Obama is not entirely to blame here, of course. This is the culmination of years of US policy under both Bushes and Clinton. But in Iraq, Obama was like a doctor who ended an antibiotic treatment prematurely, allowing an infection that had been controlled to come back more virulent than before. And the abdication of any role in Syria made inevitable that the opposition would radicalize.
This is where we are. We are confronted with a choice between a pile of dung and a pile of manure. In other words, no good choices. Allying with Iran is insane. Putting in a token force of 300, which will serve in smaller groups that will have to spend most of their time watching their backs because even our ostensible allies hate Americans and are more than willing to kill us, seems a recipe for disaster. The only non-insane, non-virulently anti-American , and militarily capable force in the region is the Kurds. Maybe we should just throw in with them as a way of containing ISIS.

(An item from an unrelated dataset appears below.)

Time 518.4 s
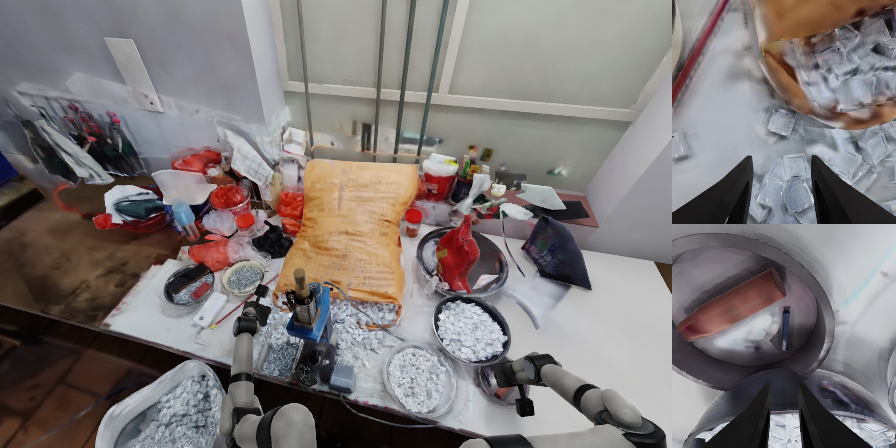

But our biggest obstacle is that the man that has to make the hard choices has proven utterly incompetent in his past decisions, and what’s more, is totally unwilling to acknowledge that he has made any mistakes in the past. Indeed, rather than acknowledge past misjudgments, he engages in wholesale historical revisionism, and misrepresentations of the current threat, in order to deflect blame. With that attitude and mindset, it is almost inevitable that further debacles will follow on his past blunders. Satayana said those who don’t remember the past are condemned to repeat it. The outcome has to be even worse when someone not just doesn’t remember history, but actively and aggressively distorts it, as Obama is doing now.